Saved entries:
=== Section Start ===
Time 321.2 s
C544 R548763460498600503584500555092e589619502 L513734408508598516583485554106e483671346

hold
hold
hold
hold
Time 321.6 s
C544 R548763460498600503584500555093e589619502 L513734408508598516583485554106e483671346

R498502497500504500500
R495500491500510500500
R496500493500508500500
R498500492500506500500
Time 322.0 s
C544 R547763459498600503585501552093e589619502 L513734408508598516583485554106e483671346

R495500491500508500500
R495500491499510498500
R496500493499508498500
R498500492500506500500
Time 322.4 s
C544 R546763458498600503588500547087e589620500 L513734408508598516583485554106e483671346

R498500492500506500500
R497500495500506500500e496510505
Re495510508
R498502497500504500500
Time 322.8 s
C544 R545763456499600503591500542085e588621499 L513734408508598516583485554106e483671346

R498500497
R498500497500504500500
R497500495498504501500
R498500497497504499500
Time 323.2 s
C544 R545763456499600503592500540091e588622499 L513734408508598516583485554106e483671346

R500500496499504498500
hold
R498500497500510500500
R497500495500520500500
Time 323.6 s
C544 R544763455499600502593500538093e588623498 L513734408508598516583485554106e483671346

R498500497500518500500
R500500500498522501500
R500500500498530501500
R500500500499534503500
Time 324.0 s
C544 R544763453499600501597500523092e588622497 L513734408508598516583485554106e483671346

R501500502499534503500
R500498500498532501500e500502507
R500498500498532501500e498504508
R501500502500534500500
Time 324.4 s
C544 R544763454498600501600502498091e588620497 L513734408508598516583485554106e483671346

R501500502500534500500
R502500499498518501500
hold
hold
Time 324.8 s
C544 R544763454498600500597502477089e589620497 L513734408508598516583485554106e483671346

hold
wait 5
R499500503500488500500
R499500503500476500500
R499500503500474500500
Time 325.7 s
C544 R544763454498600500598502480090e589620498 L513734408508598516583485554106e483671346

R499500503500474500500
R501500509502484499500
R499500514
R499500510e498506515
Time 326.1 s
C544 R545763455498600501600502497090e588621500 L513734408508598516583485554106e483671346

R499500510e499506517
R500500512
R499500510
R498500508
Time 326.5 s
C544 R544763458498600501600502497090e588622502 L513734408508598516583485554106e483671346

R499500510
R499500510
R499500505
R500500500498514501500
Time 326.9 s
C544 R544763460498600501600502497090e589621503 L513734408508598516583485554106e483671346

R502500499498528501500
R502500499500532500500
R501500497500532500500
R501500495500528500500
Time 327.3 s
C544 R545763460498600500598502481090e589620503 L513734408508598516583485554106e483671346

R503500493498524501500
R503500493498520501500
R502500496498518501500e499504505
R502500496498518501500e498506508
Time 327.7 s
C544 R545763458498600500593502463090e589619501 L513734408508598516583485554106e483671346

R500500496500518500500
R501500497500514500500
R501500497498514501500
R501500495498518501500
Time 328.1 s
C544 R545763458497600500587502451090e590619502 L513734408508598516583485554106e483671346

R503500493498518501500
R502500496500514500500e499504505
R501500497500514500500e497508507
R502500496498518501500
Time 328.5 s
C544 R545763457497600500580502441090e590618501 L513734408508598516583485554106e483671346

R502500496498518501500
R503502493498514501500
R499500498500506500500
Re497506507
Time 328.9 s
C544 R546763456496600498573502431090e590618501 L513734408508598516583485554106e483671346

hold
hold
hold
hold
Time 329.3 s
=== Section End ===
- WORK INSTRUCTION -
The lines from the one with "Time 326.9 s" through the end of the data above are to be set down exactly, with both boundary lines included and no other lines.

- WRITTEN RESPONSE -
Time 326.9 s
C544 R544763460498600501600502497090e589621503 L513734408508598516583485554106e483671346

R502500499498528501500
R502500499500532500500
R501500497500532500500
R501500495500528500500
Time 327.3 s
C544 R545763460498600500598502481090e589620503 L513734408508598516583485554106e483671346

R503500493498524501500
R503500493498520501500
R502500496498518501500e499504505
R502500496498518501500e498506508
Time 327.7 s
C544 R545763458498600500593502463090e589619501 L513734408508598516583485554106e483671346

R500500496500518500500
R501500497500514500500
R501500497498514501500
R501500495498518501500
Time 328.1 s
C544 R545763458497600500587502451090e590619502 L513734408508598516583485554106e483671346

R503500493498518501500
R502500496500514500500e499504505
R501500497500514500500e497508507
R502500496498518501500
Time 328.5 s
C544 R545763457497600500580502441090e590618501 L513734408508598516583485554106e483671346

R502500496498518501500
R503502493498514501500
R499500498500506500500
Re497506507
Time 328.9 s
C544 R546763456496600498573502431090e590618501 L513734408508598516583485554106e483671346

hold
hold
hold
hold
Time 329.3 s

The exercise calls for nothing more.